So Someone Beat Up My Kid

Yesterday I got a call from school telling me to pick Tyler up because he was beaten up on the playground.

We’ve had a rough month with him. The first event was that some girls beat him up after he got off the school bus. At school about two weeks ago some girls were teasing him. They were saying things like “Your parents don’t love you” and “Nobody loves you”.  He went to the school counselor and told her about the incident. He was crying and said he wanted to kill himself. The counselor asked if he had a plan to do that and he told her yes, that he would either get a gun or a knife or hang himself. That day he had planned session with his therapist and he was determined not to be at risk to himself.

I was devastated that Tyler was in that much pain. It wasn’t that he believed what the girls were saying, it was just the merciless way they were saying it.
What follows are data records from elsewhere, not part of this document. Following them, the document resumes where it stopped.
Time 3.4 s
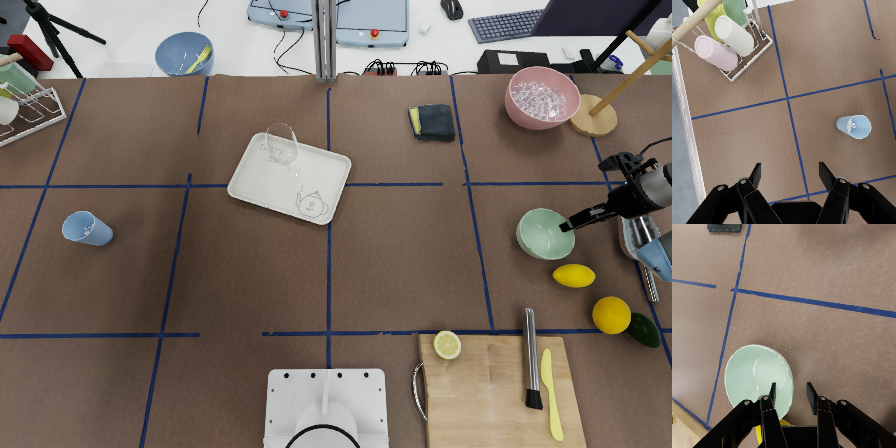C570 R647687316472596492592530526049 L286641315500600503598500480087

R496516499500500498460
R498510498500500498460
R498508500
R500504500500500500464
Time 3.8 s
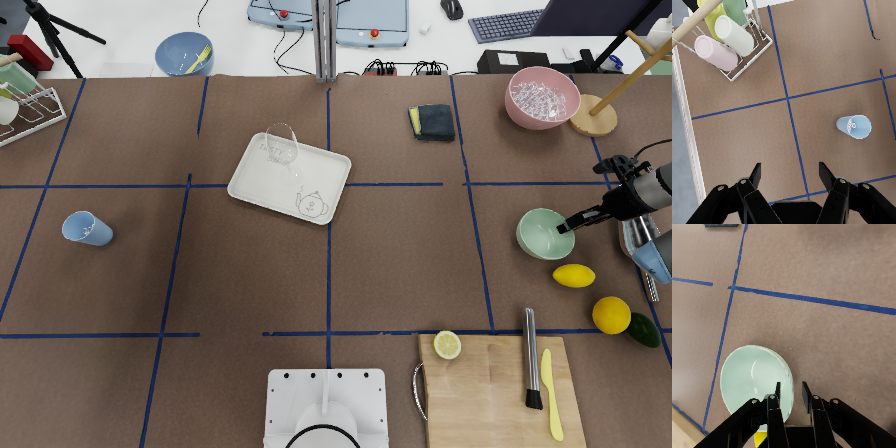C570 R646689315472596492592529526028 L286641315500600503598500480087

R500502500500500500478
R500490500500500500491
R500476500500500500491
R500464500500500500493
The therapist suggested that Tyler start group therapy. It’s basically for kids who have trouble getting along with others. The kids go into group with a goal such as “I’d like to make more friends” and work on that every two weeks scoring themselves as to how well they have done. We are going to score him too. When a child reaches a nine or ten he is considered successful in meeting his goal.

The new therapist told us that Tyler was very immature for his age, that he was at about an eight year old level and that other kids his age were more sophisticated. It really hurt to hear that, in fact I felt shocked. To me Tyler was just Tyler and that was just part of what made him wonderful.
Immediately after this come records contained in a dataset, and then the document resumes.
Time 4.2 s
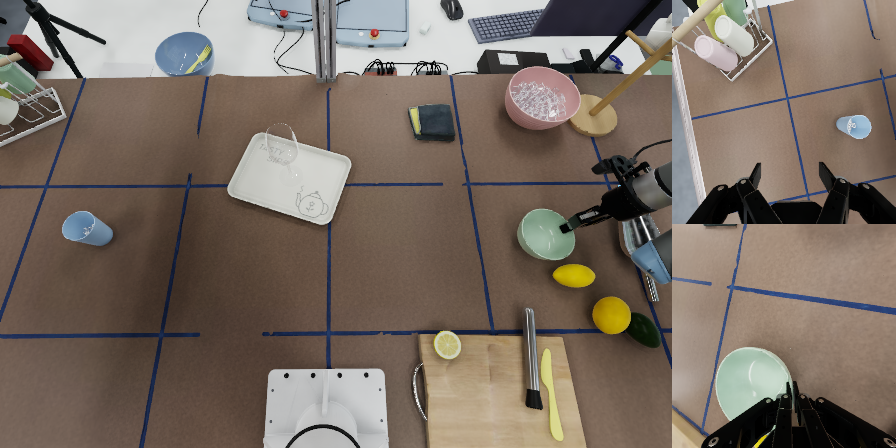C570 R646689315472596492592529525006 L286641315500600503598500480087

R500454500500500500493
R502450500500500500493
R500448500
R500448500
Anyway, Tyler, his dad and I think this is going to be a really good thing for him. The doctor doesn’t accept Tyler’s insurance so I hope for this will help him. I really couldn’t find a doctor in Tyler’s network and this doctor has a really good reputation.
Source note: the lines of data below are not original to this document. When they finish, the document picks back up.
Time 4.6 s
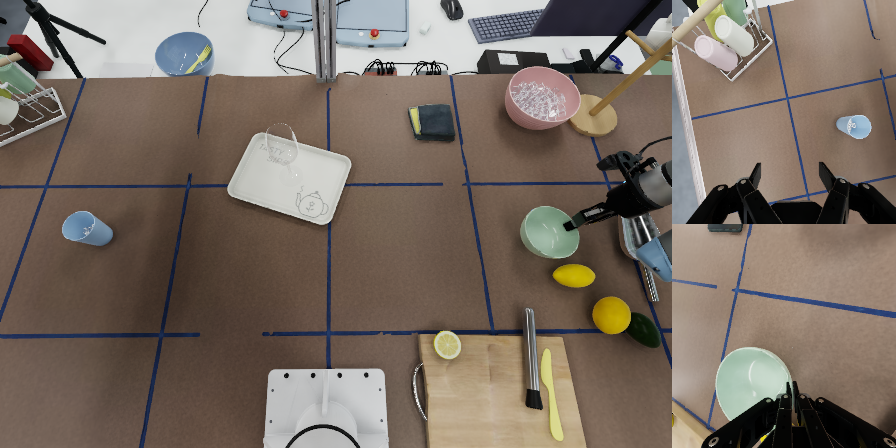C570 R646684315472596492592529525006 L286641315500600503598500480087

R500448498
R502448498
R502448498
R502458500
This week is a short week due to Thanksgiving break and we have had trouble every day. It would only be half of the story if I told you that Tyler was always the victim. He does on occasion show disrespect to his classmates and teachers. It just seems that their responses are so much worse.

Yesterday was just a plain and simple case of bullying. Tyler and his two friends were at recess and the aide asked them to collect the balls from the other kids because recess was ending. A boy would not give Tyler one of the balls and was playing keep away from him. He then punched Tyler in the stomach and knocked him to the ground where he and some other kids kicked Tyler. He also took his face and shoved it on the concrete. He was also saying things like “S*ck my d*ick” and calling him a “p*ssy”. The aide saw what was happening and she ran to pull the bully off of Tyler but the boy broke free from her and continued hitting him. Finally the aide picked up Tyler and starting running inside with him although the boy continued to run after them.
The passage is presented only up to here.